NEW YORK (CNN/Money) -
Pfizer is planning to launch a new drug, possibly by year-end, to treat a rare but deadly form of stomach cancer, that could bring in up to $800 million a year for the world's biggest drugmaker, an industry analyst said Monday.
In addition, Genentech presented some promising data with its cancer drug Avastin at the American Society of Clinical Oncology (ASCO) this weekend, according to another analyst, but two German giants, Schering AG and Merck KGaA, failed to bring forward potential blockbusters.
The new Pfizer (up $0.19 to $28.05, Research) drug, SU11248, would treat patients with gastrointestinal stomach tumors, or GIST. The drug recently completed late-stage testing, Pfizer reported.
"Pfizer is clearly a winner here," said Robert Hazlett, analyst for Suntrust Robinson Humphrey, who has been attending the meeting. "Pfizer is clearly putting their solid foot forward. They've got a good franchise and it's good potential for the next couple years."
Hazlett said Pfizer, the world's biggest drug company, could file its findings on SU11248 to the Food and Drug Administration within the next few weeks and be on the market by the end of this year "in the most optimistic scenario."
Pfizer spokeswoman Susan Bro would not confirm Hazlett's projection that the drug could make up to $800 million and she provided a more conservative estimate for the drug's application and approval timeline.
"Our intent is to file for application with the FDA this year," said Pfizer spokeswoman Susan Bro. "The review could potentially take 12 months. It's quite early to project cost and revenue."
Patients diagnosed with GIST are often prescribed Gleevec, a blockbuster from Swiss company Novartis (down $0.05 to $48.33, Research) that made $1.6 billion last year. But some patients' bodies become immune to Gleevec, rendering the drug ineffective within two years, according to Pfizer.
"After about 24 months Gleevec is no longer effective and the disease progresses," said Bro. Bro said that SU11248 is "able to stop the progression of the tumors and eliminate the cancer in 40 percent of the cases."
The new product, SU11248, "is being developed as a drug that can be used once Gleevec failed," said Hazlett, of Suntrust Robinson Humprey.
SU11248 is also being tested to treat kidney cancer, breast cancer and some forms of tumors, Pfizer said.
Two other companies unveiled new products at the conference this weekend.
Cytos Biotechnology, a Swiss company, unveiled an anti-nicotine injection to help smokers quit the habit. The injection has proved effective in testing in humans, according to Cytos, but the drug still has to go through late stage testing for safety in the general population.
Also, researchers revealed that chemotherapy patients with a certain type of lung cancer who took Avastin, a drug produced by Genentech, took longer to relapse than patients treated with chemotherapy alone. Genentech (down $0.06 to $72.64, Research), a San Francisco company, is majority owned by Swiss giant Roche.
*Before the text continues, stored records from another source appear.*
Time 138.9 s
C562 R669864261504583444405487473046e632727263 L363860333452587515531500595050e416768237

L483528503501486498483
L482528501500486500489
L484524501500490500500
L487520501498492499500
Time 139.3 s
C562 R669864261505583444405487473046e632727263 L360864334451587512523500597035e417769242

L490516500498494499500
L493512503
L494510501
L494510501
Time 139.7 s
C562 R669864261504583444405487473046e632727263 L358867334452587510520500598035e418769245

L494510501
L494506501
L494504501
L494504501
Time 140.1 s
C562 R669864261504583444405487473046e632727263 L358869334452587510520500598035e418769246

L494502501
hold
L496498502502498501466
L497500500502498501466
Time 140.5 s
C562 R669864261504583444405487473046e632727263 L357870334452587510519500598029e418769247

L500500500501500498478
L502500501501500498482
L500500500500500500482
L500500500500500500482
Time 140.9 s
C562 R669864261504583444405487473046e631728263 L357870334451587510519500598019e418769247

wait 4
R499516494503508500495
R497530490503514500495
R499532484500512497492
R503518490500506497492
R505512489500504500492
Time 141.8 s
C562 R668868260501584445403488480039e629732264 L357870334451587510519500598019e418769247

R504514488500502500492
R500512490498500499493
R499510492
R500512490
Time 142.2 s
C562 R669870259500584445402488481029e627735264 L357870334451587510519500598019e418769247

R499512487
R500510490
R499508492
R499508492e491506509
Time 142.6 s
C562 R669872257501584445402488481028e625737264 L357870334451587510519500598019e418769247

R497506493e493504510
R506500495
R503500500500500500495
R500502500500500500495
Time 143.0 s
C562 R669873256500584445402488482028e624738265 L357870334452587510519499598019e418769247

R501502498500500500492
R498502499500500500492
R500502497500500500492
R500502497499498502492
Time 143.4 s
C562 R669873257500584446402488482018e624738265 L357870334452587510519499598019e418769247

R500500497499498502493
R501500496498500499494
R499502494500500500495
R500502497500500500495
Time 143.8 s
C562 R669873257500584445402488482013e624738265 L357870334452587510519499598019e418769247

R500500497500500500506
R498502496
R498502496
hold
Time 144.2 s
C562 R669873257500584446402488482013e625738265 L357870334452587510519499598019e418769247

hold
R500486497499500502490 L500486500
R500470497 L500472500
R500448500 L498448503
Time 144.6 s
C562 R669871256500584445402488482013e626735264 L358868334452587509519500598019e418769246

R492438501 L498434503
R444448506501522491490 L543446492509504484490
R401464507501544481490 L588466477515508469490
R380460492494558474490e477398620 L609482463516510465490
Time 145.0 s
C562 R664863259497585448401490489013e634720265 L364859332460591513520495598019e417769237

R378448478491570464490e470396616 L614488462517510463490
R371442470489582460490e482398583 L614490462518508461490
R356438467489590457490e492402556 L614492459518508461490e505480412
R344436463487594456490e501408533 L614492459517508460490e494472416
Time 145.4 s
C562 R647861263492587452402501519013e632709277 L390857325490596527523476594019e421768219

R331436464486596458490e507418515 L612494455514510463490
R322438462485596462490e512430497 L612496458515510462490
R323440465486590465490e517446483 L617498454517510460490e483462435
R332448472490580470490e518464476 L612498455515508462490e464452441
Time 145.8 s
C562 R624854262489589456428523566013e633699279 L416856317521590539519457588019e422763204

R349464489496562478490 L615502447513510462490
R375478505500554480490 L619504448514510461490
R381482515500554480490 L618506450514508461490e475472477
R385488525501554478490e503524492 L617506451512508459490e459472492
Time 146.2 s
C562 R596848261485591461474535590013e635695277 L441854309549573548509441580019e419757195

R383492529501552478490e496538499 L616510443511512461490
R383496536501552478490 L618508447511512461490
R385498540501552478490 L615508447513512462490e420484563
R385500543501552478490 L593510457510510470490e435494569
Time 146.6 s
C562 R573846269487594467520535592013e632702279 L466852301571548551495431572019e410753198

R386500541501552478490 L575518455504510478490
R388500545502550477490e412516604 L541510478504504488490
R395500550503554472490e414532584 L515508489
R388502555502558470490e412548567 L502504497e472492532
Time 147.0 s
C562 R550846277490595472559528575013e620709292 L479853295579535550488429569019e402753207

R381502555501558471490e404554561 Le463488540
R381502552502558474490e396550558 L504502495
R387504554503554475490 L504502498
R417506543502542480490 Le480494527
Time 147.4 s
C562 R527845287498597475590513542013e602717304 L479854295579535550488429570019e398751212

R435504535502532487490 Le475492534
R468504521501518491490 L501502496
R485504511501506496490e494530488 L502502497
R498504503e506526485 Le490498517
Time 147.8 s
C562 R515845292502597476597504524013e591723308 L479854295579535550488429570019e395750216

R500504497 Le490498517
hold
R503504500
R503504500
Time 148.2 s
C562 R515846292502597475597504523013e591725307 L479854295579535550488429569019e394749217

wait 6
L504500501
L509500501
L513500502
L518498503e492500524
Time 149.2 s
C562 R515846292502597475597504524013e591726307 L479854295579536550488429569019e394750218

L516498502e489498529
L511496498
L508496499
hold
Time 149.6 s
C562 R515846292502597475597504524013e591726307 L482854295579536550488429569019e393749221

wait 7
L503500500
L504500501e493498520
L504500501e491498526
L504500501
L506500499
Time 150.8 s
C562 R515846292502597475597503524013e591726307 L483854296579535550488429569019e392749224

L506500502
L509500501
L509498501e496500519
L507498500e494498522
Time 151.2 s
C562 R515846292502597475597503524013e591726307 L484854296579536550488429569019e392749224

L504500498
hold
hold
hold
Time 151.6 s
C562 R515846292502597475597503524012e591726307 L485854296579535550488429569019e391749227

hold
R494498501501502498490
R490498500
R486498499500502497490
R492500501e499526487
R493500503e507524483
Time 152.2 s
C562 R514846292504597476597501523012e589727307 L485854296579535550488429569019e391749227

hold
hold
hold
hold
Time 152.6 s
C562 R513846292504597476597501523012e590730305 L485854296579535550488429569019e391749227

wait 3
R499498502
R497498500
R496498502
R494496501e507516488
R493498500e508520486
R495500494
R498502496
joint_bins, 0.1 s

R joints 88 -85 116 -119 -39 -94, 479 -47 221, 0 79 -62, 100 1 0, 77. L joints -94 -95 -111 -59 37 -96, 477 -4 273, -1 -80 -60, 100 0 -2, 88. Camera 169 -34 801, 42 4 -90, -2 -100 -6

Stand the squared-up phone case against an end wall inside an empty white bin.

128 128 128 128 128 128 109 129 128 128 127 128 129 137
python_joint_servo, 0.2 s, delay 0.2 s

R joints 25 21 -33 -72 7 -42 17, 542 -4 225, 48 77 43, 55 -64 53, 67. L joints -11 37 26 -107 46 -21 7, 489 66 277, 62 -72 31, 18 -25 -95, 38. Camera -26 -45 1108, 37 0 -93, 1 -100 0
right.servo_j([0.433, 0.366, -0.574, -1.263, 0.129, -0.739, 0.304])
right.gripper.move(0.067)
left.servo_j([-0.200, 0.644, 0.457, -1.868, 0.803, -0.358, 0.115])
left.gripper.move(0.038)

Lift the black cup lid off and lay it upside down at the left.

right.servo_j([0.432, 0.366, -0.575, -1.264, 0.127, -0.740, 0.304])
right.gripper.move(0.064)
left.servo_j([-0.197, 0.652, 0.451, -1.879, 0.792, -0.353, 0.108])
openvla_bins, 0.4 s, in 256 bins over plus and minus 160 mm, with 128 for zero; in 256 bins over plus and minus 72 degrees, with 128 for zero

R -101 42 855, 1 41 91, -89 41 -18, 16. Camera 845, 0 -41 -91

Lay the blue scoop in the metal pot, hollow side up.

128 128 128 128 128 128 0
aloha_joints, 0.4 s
But while "expectations are high" for the drug, it remains unclear how profitable Avastin will be for Genentech, Eric Schmidt, drug analyst at S.G. Cowen, said in an e-mail to CNN/Money.
"Avastin is a great drug long-term, but has to be for [Genentech] to grow into valuation," said Schmidt. Genentech shares trade at 45 times earnings per share for 2006 estimates, compared to 25 times for the biotech industry, said Schmidt.
Schering AG (down $2.59 to $65.21, Research) is "one of the losers" at the ASCO conference, as its data for PTK787, a drug designed to block tumor cells from growing, was "quite disappointing," Schmidt said. Merck KgaA, had some late-stage presentations on colorectal cancer drug Erbitux, "but not enough to change commercial expectations for the drug," said Schmidt.
Merck KgaA, which is not related to Merck & Co., Inc. of Whitehouse Station, N.J., is licensed to market Erbitux outside the U.S. Erbitux was developed by ImClone Systems Inc. (down $0.11 to $33.24, Research), the New York City company that launched the drug last year, totaling sales of $261 million.
Hazlett does not own stock in these companies, but an affiliate of his company has conducted business with at least one of them. Schmidt does not own stock in these companies and his firm does not do banking with them.